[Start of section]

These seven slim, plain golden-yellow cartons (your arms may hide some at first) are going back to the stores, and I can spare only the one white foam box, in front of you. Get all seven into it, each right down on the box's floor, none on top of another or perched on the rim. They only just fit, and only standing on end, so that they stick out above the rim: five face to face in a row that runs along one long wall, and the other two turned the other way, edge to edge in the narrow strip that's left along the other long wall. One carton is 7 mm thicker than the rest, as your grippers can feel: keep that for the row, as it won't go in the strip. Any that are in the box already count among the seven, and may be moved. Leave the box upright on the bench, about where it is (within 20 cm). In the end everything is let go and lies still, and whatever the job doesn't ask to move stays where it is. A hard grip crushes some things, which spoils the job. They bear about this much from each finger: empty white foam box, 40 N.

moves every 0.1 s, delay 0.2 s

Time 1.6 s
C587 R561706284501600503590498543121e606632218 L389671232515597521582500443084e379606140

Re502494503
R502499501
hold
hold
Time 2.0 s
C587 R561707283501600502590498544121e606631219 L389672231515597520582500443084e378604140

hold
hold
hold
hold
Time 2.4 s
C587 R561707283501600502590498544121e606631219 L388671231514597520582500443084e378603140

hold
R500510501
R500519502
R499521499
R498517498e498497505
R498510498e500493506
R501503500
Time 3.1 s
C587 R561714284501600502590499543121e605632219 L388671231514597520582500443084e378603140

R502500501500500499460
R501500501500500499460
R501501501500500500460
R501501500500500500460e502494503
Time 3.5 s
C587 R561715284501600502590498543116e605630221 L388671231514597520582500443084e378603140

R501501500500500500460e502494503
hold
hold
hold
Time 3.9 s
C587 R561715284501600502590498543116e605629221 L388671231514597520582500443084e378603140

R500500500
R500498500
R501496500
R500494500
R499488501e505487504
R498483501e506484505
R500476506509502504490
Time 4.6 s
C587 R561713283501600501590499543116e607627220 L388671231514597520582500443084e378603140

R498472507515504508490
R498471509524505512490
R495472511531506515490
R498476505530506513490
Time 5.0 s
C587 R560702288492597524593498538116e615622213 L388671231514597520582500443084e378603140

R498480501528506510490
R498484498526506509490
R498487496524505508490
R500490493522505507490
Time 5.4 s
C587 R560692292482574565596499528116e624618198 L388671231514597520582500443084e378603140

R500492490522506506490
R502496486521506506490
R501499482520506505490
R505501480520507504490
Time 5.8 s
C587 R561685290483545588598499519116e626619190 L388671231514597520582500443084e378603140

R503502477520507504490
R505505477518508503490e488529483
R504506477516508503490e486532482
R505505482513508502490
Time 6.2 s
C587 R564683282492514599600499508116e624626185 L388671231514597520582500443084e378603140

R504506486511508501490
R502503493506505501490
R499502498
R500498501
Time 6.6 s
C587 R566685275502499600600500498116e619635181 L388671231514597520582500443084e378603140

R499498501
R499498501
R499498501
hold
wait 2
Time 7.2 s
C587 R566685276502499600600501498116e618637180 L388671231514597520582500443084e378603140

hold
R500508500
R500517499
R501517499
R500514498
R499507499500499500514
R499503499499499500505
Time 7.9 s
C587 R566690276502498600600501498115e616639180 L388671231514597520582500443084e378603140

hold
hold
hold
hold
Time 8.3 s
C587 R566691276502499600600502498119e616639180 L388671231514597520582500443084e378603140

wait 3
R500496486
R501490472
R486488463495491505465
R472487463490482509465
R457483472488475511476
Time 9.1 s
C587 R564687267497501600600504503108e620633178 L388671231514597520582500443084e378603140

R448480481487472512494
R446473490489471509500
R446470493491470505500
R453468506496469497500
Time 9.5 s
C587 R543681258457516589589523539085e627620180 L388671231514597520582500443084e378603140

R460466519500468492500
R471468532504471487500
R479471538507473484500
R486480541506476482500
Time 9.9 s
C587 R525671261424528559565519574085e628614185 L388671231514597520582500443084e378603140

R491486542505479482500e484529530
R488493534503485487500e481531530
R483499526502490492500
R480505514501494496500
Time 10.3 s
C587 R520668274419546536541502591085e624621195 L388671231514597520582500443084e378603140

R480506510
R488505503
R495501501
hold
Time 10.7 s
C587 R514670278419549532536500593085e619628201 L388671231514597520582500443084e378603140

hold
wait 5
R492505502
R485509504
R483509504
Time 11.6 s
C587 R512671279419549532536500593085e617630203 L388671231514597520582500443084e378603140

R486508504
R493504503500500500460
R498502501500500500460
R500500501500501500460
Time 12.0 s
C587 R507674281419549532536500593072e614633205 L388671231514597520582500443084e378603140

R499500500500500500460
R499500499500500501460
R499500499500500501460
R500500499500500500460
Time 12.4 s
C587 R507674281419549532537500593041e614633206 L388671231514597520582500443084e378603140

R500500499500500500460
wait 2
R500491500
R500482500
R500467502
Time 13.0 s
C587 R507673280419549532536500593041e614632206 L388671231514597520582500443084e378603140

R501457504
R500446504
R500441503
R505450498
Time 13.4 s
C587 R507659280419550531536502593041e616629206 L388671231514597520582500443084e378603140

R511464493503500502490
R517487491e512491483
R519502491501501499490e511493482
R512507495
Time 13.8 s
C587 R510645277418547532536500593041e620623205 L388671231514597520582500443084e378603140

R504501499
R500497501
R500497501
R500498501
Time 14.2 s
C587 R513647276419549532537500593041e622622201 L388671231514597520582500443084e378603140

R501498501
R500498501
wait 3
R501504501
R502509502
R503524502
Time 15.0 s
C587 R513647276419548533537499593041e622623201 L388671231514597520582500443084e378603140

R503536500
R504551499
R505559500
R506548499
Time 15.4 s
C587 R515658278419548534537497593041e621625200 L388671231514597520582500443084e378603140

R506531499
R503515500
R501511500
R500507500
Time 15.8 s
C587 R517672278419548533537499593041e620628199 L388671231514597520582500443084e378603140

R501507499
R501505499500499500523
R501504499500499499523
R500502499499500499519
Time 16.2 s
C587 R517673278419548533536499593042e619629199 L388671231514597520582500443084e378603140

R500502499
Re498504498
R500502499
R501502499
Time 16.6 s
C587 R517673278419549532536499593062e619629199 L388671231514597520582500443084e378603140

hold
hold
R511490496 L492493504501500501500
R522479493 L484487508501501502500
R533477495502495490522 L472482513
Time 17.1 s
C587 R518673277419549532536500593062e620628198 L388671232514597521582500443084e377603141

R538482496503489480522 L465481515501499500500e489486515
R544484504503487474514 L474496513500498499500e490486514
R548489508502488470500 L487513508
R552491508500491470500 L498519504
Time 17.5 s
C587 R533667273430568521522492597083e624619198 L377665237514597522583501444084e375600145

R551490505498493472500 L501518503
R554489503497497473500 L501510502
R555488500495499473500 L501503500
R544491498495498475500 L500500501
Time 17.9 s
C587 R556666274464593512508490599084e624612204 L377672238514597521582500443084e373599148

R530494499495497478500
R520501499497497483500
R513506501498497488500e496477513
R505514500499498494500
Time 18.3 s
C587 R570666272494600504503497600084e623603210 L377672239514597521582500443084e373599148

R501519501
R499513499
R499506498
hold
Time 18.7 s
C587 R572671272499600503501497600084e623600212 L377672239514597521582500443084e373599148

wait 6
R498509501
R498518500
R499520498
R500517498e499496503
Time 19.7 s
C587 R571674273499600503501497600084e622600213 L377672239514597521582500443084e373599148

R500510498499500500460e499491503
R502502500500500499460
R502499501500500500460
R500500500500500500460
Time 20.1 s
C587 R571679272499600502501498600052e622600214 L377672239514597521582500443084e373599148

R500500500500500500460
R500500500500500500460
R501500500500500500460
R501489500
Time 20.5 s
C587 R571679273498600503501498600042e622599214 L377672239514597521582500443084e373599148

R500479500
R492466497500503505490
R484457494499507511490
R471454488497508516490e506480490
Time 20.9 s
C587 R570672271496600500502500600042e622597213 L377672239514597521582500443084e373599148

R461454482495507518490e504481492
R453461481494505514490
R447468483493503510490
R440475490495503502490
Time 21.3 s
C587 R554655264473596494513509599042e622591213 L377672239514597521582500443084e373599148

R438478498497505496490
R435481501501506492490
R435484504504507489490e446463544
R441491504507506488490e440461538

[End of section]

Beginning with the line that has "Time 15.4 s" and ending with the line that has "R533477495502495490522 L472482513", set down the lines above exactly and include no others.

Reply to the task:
Time 15.4 s
C587 R515658278419548534537497593041e621625200 L388671231514597520582500443084e378603140

R506531499
R503515500
R501511500
R500507500
Time 15.8 s
C587 R517672278419548533537499593041e620628199 L388671231514597520582500443084e378603140

R501507499
R501505499500499500523
R501504499500499499523
R500502499499500499519
Time 16.2 s
C587 R517673278419548533536499593042e619629199 L388671231514597520582500443084e378603140

R500502499
Re498504498
R500502499
R501502499
Time 16.6 s
C587 R517673278419549532536499593062e619629199 L388671231514597520582500443084e378603140

hold
hold
R511490496 L492493504501500501500
R522479493 L484487508501501502500
R533477495502495490522 L472482513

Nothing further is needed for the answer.